When Guido van Rossum joined Microsoft in 2020, he decided that he wanted to dedicate the majority of his time at the company towards making Python faster. To achieve that, he started a small team within Microsoft with the aim of developing new strategies to make CPython (the default Python implementation) faster. Improving the performance of the Python interpreter is something that has always excited me and I have spent quite a lot of time working towards this goal in the past. So, shortly after this team was started at Microsoft, and after some conversations, Bloomberg has allowed me to spend half my time collaborating with the “Faster CPython” team. Since then, the team has grown to include both new Microsoft employees and additional collaborators from both the Python core team and other companies.

The ultimate goal of this collaboration is to make Python faster for everyone and for all use cases.

Python 3.12 (alpha 3) was released on 12/14. What’s the long-term direction of Python with each new release? What do Python developers need to stay aware of as they think about the long-term future of the language?

Python 3.12 doesn’t have any new modules yet, and only some new features. This is because it is still very early in its development cycle, so many of the big changes have not been done yet. You can check [this site] at any point to see what will be included in the new release.

In general, the new features added to new releases are proposed as Python Enhancement Proposals (PEPs) that are discussed in the context of every individual release. These proposals are normally implemented in the release they target or sometimes the next one. Of course, this does not mean there aren’t projects that span many releases, but these do not generally have a defined roadmap.

Some of the things we are working on related to the long-term direction of the language include the Faster CPython project (to make Python faster), an effort to make CPython compatible with WebAssembly so Python can be used better in web browsers and compatible platforms, an effort to improve the UX and provide better error messages, and a general effort to improve the typing language. But, what is included in every release is not generally planned beforehand and is organically decided as the release reaches the feature freeze point. For more information regarding Python’s release cadence, you can check out PEP 602.

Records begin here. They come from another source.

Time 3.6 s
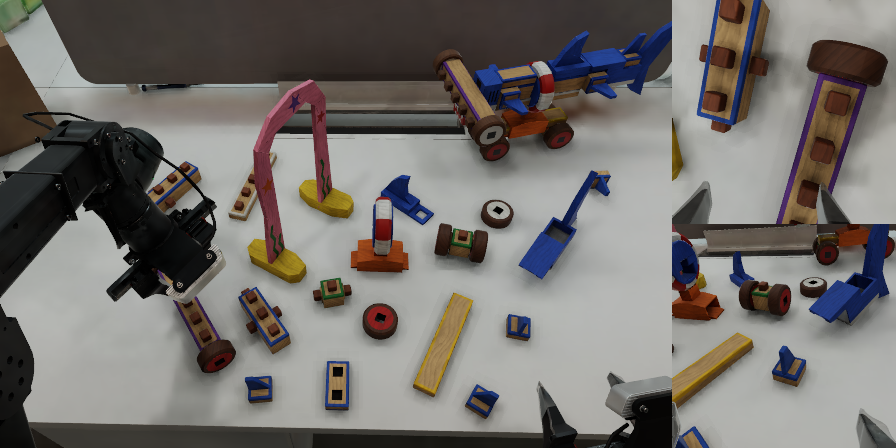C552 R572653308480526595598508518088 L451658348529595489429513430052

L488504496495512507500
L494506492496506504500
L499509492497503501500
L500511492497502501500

Regarding what Python developers should be aware of as they think about the long-term future of the language, one of the points that keeps recurring relates to compatibility. In the release team, we take backward compatibility very seriously, but Python is in a very interesting position compared to other languages because we expose an overwhelming number of internal interfaces that library developers can use to integrate with the language, especially when creating native compiled extensions in languages such as C, C++ or Rust. Some of these internal interfaces are not officially exposed or are considered “private” or “unstable” (in the sense that they can change in new releases of Python). This situation regularly forces many libraries that are leveraging some of the trickier interfaces to be changed when a new release of the interpreter is made available. As the dependency graph of libraries is complex and dense, this means that upgrading a given project to the newest version of Python may be a non-trivial task because all the dependencies and dependencies of dependencies must be upgraded first—and sometimes there are many challenges along the way.

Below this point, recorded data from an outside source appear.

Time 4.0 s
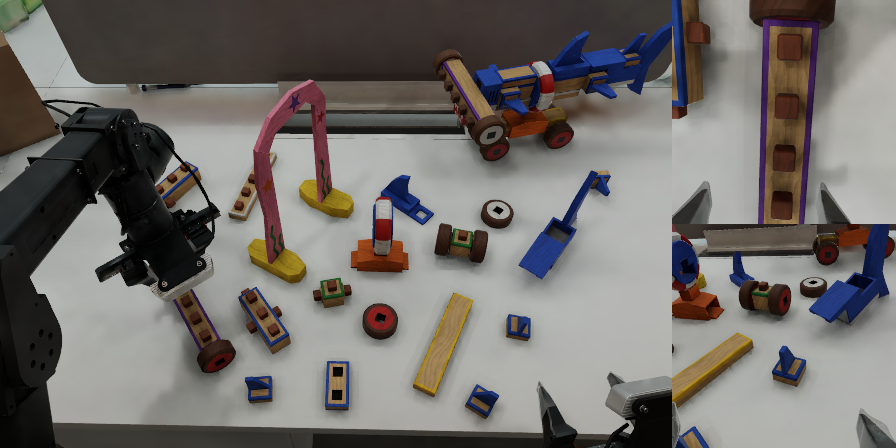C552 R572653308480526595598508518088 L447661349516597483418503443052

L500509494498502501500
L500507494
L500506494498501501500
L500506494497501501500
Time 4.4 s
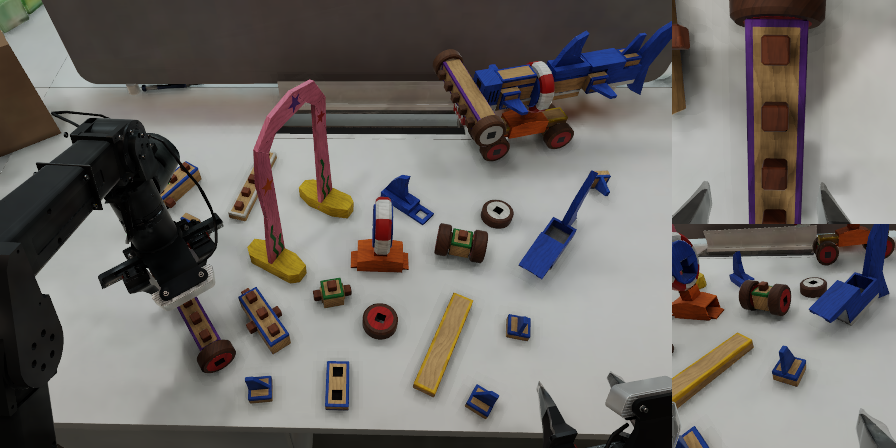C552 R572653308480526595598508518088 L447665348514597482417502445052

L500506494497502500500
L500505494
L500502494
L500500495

Of course, there is a fine balance between offering some of these intimate interfaces that can be leveraged for performance and also offering some guarantees related to backward compatibility. The core team is very aware of these challenges and we are trying to move towards some better defined interface surface with more strongly defined guarantees. Simultaneously, we are trying to encourage projects to test the compatibility of their libraries and applications with new releases of the interpreter earlier. This way, we can shorten the feedback loop between them and us in order to help the whole ecosystem be ready sooner when a new release is published.

In general, this is a very challenging problem that equally involves both technical and human aspects. But it is a problem we are slowly, but steadily, solving.